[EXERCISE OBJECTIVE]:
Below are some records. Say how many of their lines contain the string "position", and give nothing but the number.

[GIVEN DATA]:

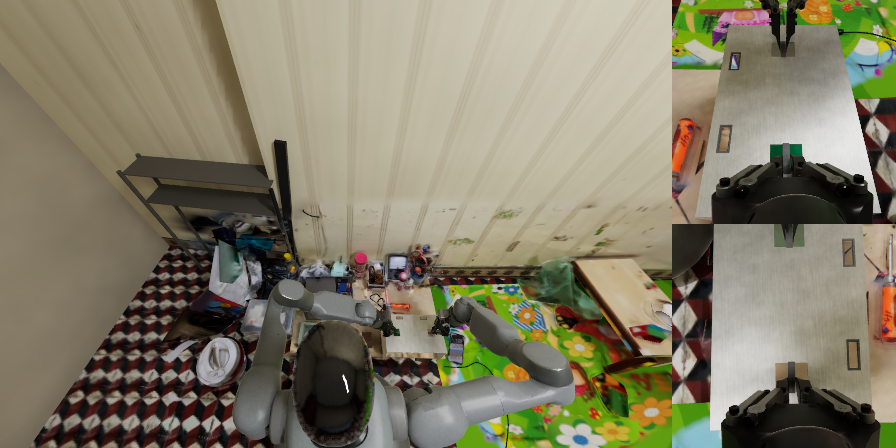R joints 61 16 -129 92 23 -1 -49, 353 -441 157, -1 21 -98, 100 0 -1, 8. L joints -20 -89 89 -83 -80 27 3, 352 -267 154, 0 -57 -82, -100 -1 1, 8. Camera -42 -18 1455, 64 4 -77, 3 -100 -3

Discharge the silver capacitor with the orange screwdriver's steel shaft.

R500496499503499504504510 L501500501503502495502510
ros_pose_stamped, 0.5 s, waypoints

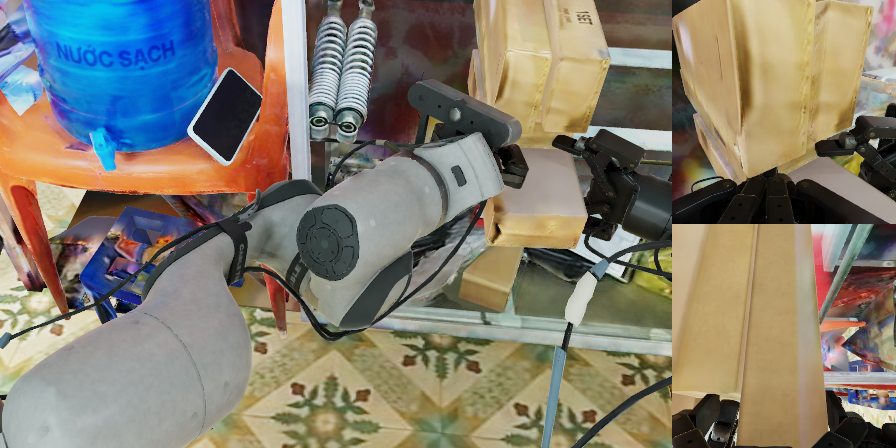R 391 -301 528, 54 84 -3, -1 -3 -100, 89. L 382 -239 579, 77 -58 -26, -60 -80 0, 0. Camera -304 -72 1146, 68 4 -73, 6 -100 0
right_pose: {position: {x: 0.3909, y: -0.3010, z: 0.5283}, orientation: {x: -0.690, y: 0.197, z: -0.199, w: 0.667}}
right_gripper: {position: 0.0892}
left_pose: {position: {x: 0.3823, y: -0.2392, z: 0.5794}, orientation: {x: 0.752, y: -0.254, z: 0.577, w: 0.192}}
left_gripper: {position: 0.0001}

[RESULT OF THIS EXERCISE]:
4